Senn forgotten? No! – we have only to consider the continuing interest the police took in him after his release and deportation, fuelled by Sedlnitzky's particular and unremitting animus towards him. Senn was certainly not someone who had been forgotten for a year. After the interrogation was complete Senn's case file would be passed around the upper echelons of the bureaucracy waiting for someone to take a decision on what to do with this troublemaker. There can be no doubt that final decision had to be approved by Franz I himself.
[Klein 194:3] puts forward the theory that the results and recommendations from the police interrogation sat on Franz I's desk for months on end, a suggestion that is scarcely credible given what we know about Franz's extreme devotion to detail and paperwork. Franz did not have a pending tray on his desk and never seems to have left issues lying around unresolved. It was just not in his obsessive-compulsive nature.
Klein goes on to tell us that Senn was finally released when the City Medical Officer produced a report on the dangers to the health of the arrestee from continued lack of light and fresh air. This sounds plausible: even in Franz's empire the authorities could not just leave someone to rot in jail without any judicial process.
Senn was never tried or convicted of anything – presumably the authorities didn't want a public martyr on their hands. Furthermore, the question of what he had done for which he might be tried would at best be a legal nicety. Even the police under Franz I could not successfully prosecute someone for belonging to a forbidden organization when most of the others who belonged to it had been allowed to get get away more or less without serious punishment.
We note too that nothing directly incriminating seems to have been found during the search of Senn's rooms. We might well assume that, alerted by the activity of the police in rounding up students and professors directly after Fischer's farewell party, Senn would have destroyed or hidden any incriminating material. Even under Franz's belljar, Senn could hardly have been prosecuted on the basis of what someone else had written about him.
The length of Senn's imprisonment during the investigation is probably an indication of the degree of resistance he put up. Whereas a sensible person cooperates, fakes remorse and is quickly set free, we see how Senn fought a mighty battle just over accepting the right of the police to question him, even to the point of refusing to give his name. When we think back to the accounts of his father's character we might come to the conclusion that pedantic stubborness was in the Senn DNA.
Camping it up
A small band of Schubert scholars got it into their heads some years ago that a number of the members of the Circles of Friends were bound together by homosexual feelings and not just shared biography, friendship or cultural interests. Despite the fact that the evidence produced for this did not stand examination, the idea that some members of the Circles were in homoerotic turmoil still seems attractive to some commentators for some reason. We therefore still have to waste pixels battling these fantasies.

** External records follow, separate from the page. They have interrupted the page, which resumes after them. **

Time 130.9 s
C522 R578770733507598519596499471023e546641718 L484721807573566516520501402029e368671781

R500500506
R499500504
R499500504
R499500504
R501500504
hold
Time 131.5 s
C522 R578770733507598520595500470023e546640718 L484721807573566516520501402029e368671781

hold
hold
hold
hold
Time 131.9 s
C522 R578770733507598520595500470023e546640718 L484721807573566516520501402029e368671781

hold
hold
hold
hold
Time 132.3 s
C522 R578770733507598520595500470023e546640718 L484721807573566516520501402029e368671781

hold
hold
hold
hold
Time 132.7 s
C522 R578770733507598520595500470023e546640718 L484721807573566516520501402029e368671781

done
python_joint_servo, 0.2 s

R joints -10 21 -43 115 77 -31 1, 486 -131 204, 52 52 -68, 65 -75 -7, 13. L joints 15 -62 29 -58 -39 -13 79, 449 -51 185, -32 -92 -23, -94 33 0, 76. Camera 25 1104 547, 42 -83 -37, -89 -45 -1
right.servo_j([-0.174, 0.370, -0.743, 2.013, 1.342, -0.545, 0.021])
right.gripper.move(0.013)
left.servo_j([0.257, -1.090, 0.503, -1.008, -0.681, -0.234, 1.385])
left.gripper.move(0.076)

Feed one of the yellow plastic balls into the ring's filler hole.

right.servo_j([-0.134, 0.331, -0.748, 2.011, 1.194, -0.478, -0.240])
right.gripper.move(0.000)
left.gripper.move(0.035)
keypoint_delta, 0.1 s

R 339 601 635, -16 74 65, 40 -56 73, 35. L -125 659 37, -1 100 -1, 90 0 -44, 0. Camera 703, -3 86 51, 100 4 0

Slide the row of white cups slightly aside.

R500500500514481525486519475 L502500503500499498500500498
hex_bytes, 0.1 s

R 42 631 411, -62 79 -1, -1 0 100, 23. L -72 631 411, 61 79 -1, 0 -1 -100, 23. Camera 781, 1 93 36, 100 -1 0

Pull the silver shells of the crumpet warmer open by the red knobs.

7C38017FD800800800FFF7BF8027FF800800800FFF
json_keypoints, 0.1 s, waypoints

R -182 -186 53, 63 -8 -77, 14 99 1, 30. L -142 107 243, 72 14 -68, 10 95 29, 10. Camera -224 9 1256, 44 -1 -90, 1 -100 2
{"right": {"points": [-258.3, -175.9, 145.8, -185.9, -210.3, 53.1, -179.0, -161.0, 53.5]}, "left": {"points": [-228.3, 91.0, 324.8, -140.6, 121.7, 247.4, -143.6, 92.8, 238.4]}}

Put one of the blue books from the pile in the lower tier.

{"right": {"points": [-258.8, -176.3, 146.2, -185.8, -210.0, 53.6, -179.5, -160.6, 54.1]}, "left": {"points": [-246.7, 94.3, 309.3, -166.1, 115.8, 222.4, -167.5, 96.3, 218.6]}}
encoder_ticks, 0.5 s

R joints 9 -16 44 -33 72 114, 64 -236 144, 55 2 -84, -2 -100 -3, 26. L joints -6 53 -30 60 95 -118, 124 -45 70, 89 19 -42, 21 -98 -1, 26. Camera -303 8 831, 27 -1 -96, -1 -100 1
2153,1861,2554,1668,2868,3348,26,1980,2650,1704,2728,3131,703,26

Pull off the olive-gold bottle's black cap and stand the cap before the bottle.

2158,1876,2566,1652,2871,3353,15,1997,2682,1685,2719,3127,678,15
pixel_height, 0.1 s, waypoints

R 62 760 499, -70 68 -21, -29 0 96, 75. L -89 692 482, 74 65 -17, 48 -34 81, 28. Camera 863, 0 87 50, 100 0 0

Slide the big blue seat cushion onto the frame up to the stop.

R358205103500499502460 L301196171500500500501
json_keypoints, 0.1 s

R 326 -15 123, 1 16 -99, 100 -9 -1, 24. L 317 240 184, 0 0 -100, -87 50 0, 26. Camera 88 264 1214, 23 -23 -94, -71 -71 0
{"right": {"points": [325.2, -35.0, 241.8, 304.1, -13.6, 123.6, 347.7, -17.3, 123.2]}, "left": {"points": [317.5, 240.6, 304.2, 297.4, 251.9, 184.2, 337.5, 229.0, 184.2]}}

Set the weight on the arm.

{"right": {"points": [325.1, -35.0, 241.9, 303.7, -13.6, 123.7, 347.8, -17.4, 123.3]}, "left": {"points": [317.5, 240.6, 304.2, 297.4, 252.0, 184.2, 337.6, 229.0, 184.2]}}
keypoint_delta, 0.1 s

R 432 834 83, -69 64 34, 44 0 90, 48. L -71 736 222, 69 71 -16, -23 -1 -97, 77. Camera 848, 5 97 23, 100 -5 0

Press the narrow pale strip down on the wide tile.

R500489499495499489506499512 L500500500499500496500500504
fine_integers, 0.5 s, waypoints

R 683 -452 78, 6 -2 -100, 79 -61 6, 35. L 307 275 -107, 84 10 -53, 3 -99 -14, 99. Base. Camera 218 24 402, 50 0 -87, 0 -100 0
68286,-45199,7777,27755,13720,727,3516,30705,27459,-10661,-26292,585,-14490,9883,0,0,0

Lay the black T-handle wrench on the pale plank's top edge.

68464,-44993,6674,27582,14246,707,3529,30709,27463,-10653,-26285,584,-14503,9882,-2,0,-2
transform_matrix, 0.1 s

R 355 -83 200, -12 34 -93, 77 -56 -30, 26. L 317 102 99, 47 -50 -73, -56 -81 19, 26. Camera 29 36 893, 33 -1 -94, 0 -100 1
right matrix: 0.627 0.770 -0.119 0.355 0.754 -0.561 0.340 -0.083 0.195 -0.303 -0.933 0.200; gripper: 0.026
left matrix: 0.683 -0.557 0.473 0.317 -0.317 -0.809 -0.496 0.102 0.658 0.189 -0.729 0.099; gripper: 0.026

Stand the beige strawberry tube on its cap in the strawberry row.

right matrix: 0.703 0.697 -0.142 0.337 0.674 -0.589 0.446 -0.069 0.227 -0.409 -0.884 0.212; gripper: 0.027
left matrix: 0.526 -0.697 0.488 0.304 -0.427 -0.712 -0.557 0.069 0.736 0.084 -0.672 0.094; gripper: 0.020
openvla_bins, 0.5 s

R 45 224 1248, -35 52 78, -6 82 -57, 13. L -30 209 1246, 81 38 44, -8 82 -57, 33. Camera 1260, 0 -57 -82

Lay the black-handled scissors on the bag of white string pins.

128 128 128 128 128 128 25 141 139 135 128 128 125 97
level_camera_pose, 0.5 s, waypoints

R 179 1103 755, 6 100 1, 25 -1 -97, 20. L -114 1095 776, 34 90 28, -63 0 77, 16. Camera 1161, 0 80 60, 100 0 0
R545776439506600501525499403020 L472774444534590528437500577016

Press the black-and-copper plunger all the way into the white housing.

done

Johann Senn was also dragged into this camp turmoil. [Dürhammer 202] for example, suggests that Senn's arrest may have been for homosexual behaviour rather than political activity in student clubs. He has to admit that, since many of the police files have been destroyed, there is no evidence for this at all. He further suggests that Senn's 14-month stay in the police prison was the length of sentence that someone convicted of homosexual activity would be given. Again no records exist. As far as we know, Senn remained in the police prison during this entire period – the prisons for penal punishments were quite different establishments and Senn would only be sent to one of those following a trial and formal sentence. A hundred or so pages later, in his entirely political treatment of Senn's arrest, [Dürhammer 313] ignores his own theory.